在我們這個時代,人機交互,也許永遠是最重要、最前衛、最受人誤解、也最令人興奮的話題。

在今日美術館機箱形的展廳里,200多名觀眾席地而坐,將6名嘉賓團團圍住的情景,讓人想起電影版《攻殼機動隊》里的某個鏡頭——一群仿生人被當做數據存儲器,參禪般圍坐在主伺服器周圍。

▲ 伺服器待機中(攝影:蘇小七)

▲ 電影《攻殼機動隊》里的場景。

這是「時間們·上傳之後」的論壇現場,只差幾條接線,我們就可以自稱是在拍攝科幻大片。在局長姬少亭的主持下,6名身份各異的嘉賓來自藝術、IT、文學等領域,顯然,他們對「上傳」這事有話要說。

▲ 大家坐好,我們準備上傳了。(攝影:吳珏輝)

▲ 本次上傳的協調者,未來局局長姬少亭。(攝影:阿巽)

長久以來,上傳後的未來既能引起恐怖,也帶來歡樂。恐懼的源頭,來自於人類認為自己將乖乖加入恐龍的行列,成為曾經統治地球但被淘汰的物種之一。或者,自己變成機器,再苟延殘喘一陣子。

科幻評論家李兆欣列舉了過去幾十年,人類對電子世界的幾種代表性幻想:

7、80年代,美國科幻作家喬安娜·露絲(Joanna Russ)開始在Nobody』s Home里構想:人類會對信息過載產生焦慮,就像一塊硬碟,因存儲空間不夠而變慢、故障、發脾氣。弗諾·文奇的《真名實姓》更進一步,講述一個中年男人如何戰勝從數據深淵中誕生的邪神。
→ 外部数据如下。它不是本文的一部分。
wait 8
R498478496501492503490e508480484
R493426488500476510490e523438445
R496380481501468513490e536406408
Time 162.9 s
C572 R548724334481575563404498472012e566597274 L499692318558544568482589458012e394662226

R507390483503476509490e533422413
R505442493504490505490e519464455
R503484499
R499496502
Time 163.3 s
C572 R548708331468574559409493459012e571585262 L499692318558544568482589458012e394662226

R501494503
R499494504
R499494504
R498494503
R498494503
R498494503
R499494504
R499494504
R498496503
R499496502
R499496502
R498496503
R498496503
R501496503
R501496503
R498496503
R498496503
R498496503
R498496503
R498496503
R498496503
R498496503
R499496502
然後,「賽博朋克」這個詞語誕生了,但在威廉·吉布森和菲利普·K·迪克的小說里,上傳了自己的人都不怎麼開心——他們被控制、被壓迫,在龐大的網路中,被數據洪流裹挾著不知所措。

▲ 賽博朋克世界的經典風光(來源:wallconvert.com

另一方面,上傳也可能是件樂事。

1971年,詹姆斯·岡恩的《造夢人》寫道:每個未來人都活在專業人士提供的、具有娛樂效果的夢裡。他們說,玩吧,這樣你就能活下去,最後造夢人自己也進入電子夢境,整個世界被網路託管。到了94年,格雷格·伊耿(Greg Egan)在《置換城市》(Permutation City)里寫道,成為U盤的人類把自己發射到太陽系裡,在星海間永存。

「多數科幻作家都曾這麼想,如果(意識上傳)實現了,你就可能是新的物種,而不是人類本身了。」李兆欣說。
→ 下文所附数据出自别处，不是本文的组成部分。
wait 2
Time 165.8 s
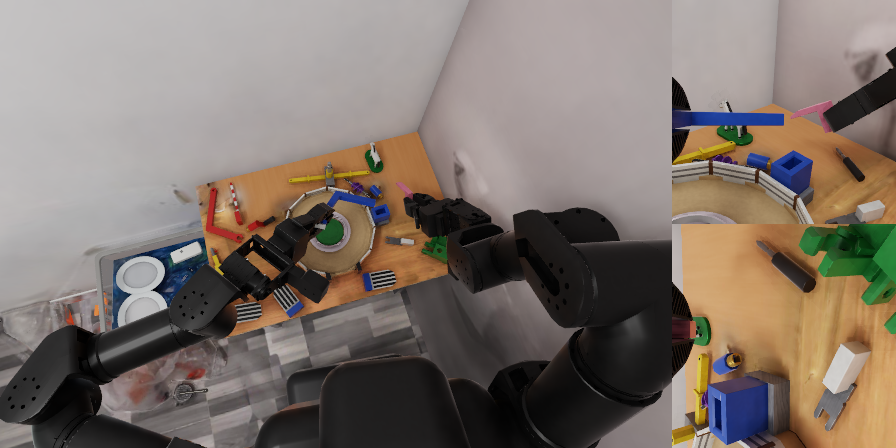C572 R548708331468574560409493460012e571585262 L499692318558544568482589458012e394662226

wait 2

長久以來,流行看法幾乎一邊倒地認為:上傳是一種危險的、不可控的行為,但到場嘉賓還是分成了涇渭分明的兩派。

今日美術館館長高鵬對備份的未知性心存懷疑:「上傳會有備份,我就會很迷惑有一個不一樣的我出現。有一句話是『人的每一次呼吸有七千八百念』,把每時每刻的七千八百念,無數個不確定意識的我上傳,挺可怕的。

▲ 今日美術館館長高鵬(攝影:三禁肉)

「如果大家都上傳,一個程序員在虛擬世界之外改bug是好人,製造bug去控制世界,就是壞人。」科大訊飛大數據研究院副院長譚昶發出了IT從業者的吶喊,「為了避免這種情況,我們不能上傳。

▲ 科大訊飛大數據研究院副院長譚昶(攝影:三禁肉)

另一個陣營,科幻作家楊平欣然點頭,還加了一條:如果不僅上傳還能下載就好了。「附體到別人身上,就很美妙。

▲ 科幻作家楊平(攝影:三禁肉)

而李兆欣提出了更根本的問題:那個世界可能不會發生我們看得懂的事。「如果這麼大地改變了生命存在的形態,那個形態肯定對我們不感興趣,就像你不在乎魚的世界。你不會在乎你原來形態世界的東西,反而會在意原來你不在意的事。」

▲ 科幻評論家李兆欣(攝影:三禁肉)

換句話說,成為計算機,人的情緒毫無意義。那計算機關心什麼、會遇到什麼?

也許,它不再關心藝術和文學。

當人類的意識變成了數字世界裡的一串電流,基於物理世界產生的感知模式也會隨之變化,「看」或許不再是「眼睛接收信息的過程」,而「藝術品」本身的定義也會變得寬泛許多。

《.zip 未來的狂想》的策展人吳珏輝打了一個比方:數字時代欣賞藝術品,可能就是購買序列號,下載一個壓縮文件,打開後的世界會比真實更真實。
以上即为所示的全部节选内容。